Project Management
All about Managing Projects

Introduction to Project Management

Whether you are organizing a training session for your colleagues or planning to construct a huge engineering plan, project management will help you achieve what you need to do.

Project management is the way we apply knowledge and processes to work in order to complete that work in the smoothest way possible. Ultimately, we are using tools, methods, skills, techniques and the experience of the team to achieve the objectives set for the work.

Projects have a clear goal, which means we can plan how to get there and work through a structured plan to ensure that the goals are achieved.

Featured Podcast: How to Complete Your Projects 50% Faster

Listen now to this featured podcast about project management techniques.

What if you had to do your project in half the time as previous projects, or be fired? Learn about techniques you can use on almost any type of initiative to get products successfully to market in record time. You'll hear expert tips from Douglas Knutzen about how to speed up a project by leveraging scheduling, execution and team techniques, and (almost more importantly) how to lead teams in high-pressure situations.
Douglas Knutzen and Cornelius Fichtner
Douglas Knutzen and Cornelius Fichtner
Scroll down to see the full list of our Project Management podcasts.

What is Project Management?

Project management is where business objectives are initiated, planned, executed, monitored, controlled, and delivered. When the objective is met, project management ensures the work to complete the activity is closed down efficiently so the organization can get maximum use out of the end result.
Of course, the practice of project management can be used for anything that needs to be delivered to certain constraints, such as meeting a deadline or sticking within a budget. That includes volunteer activities, and we even know of business leaders using PM techniques in their home lives to ensure their personal projects get finished!

The History of Project Management

So where did the profession start? Many of the project and program approaches in use today evolved from informal practices: after all, people have always needed to get things done, even if they didn’t call them projects or have the job title of project manager.

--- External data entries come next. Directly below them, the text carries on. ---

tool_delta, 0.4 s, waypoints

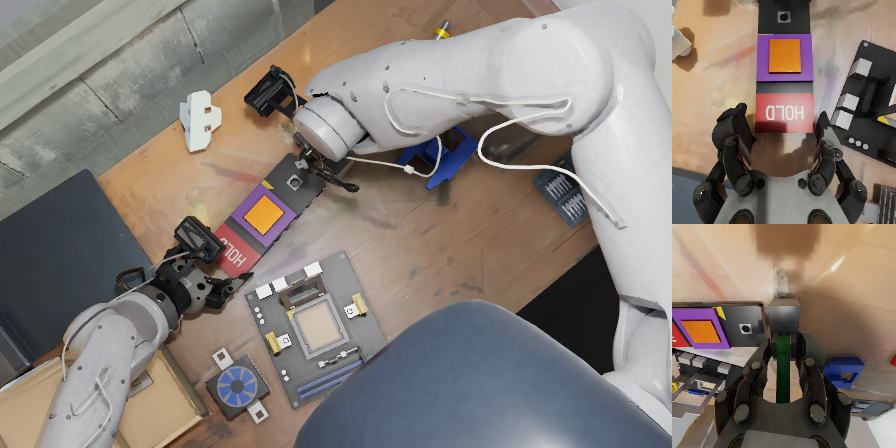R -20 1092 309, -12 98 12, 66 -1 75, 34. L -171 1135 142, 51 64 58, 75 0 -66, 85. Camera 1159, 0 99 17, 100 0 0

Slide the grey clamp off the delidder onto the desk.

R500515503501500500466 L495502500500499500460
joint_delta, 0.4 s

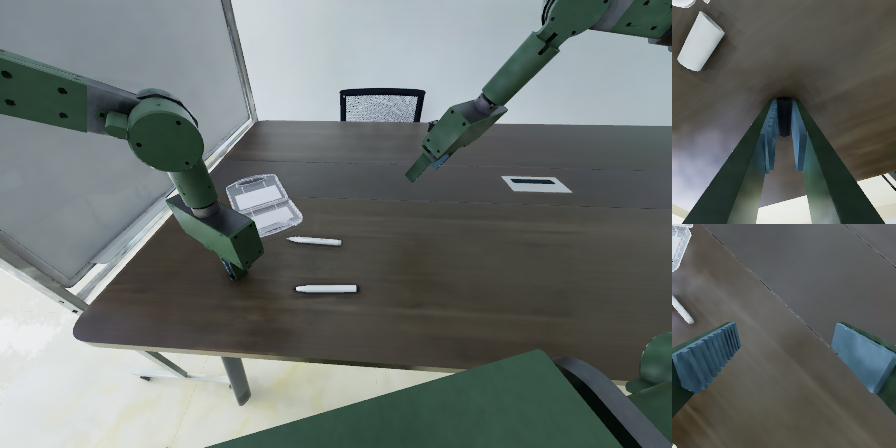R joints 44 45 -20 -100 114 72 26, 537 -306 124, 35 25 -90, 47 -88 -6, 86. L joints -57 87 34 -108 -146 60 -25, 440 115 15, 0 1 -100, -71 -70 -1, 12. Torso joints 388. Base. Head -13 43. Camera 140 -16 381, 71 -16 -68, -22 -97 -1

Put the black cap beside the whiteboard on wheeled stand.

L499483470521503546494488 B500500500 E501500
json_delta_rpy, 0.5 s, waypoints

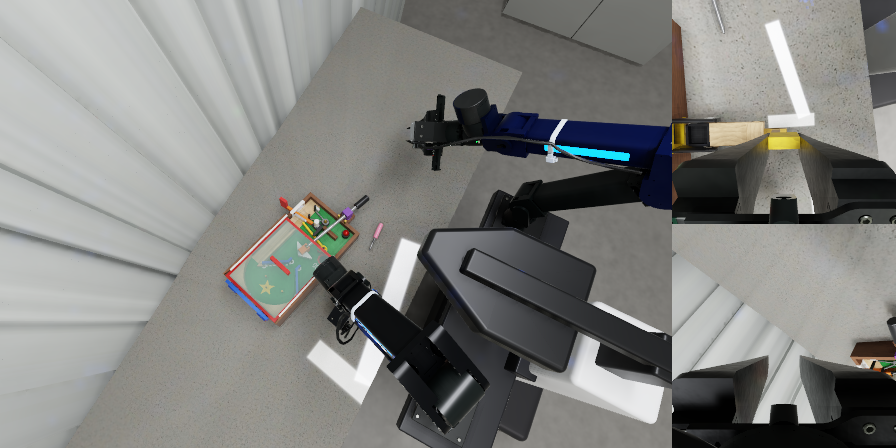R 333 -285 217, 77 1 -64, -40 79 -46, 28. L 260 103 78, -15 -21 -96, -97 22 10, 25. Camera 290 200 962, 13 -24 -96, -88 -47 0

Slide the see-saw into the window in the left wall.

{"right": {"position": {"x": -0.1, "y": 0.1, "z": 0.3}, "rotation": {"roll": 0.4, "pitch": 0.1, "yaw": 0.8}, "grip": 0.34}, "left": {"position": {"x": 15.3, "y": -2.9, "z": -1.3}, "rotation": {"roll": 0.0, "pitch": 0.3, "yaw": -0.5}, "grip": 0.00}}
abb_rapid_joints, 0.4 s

Over time, successive innovations in the realm of project and program management have led to how we manage strategic change today.

1896

The first version of what we now know as the Gantt chart was created by Karol Adamiecki in 1896. He called it a harmonogram and published it in 1931. Meanwhile, around the world, other engineers and professionals were using similar techniques.

1917

We don't exactly know when Henry Gantt started using the now-famous visual scheduling tool, but he was definitely using Gantt charts in 1917 to manage wartime production.

1957

The 'Critical Path Method' (CPM) was developed in the late 1950's. It was a joint effort between the DuPont Corporation and the Remington Rand Corporation and they used it for projects to do with managing plant maintenance.

1958

The 'Program Evaluation and Review Technique' (PERT), was developed by the U.S. Navy Special Projects Office in 1958. They worked with the Lockheed Corporation and Booz Allen Hamilton to come up with this approach as part of the work on the Polaris missile submarine program.

1962

The idea of a work breakdown structure came out of the Polaris missile program. In 1962, the US Department of Defense, NASA and the aerospace industry published a joint document describing the approach used -- which today we recognize as the WBS.

1965

IPMA, the International Project Management Association, became the world's first project management membership association when it was founded in 1965. At that time, it was called INTERNET. They later changed the name when something else with a bit more reach used the same term!

1969

A group of individuals came together in 1969 to form the Project Management Institute in the USA. Today, this membership organization supports professionals via its network of Chapters around the world.

1989

Earned Value Management as a concept had been around since the 1960's but it was considered difficult to use. Over time, the benefit of being able to combine project performance elements to show earned value became clearer. In 1989 EVM became part of the way program management and procurement was done in the US government after EVM as a discipline moved to the leadership of the Undersecretary of Defense for Acquisition.

1995

Dr. Edward Hoffman founded the NASA Academy of Program/Project and Engineering Leadership (APPEL) in 1995. NASA is now seen as a leader in project team development.

2001

In 2001 the Agile Manifesto was written by a group of software enthusiasts who got together to discuss lightweight process. That meet up was the beginning of the history of agile and changed the face of modern projects, especially in IT.

2006

OSP International LLC was formed in 2006 with the objective of coaching project managers to prepare for their Project Management Professional (PMP)® exam. Since then, we've gone on to support professionals with a range of PMI certifications as well as credential maintenance by providing approved PDUs.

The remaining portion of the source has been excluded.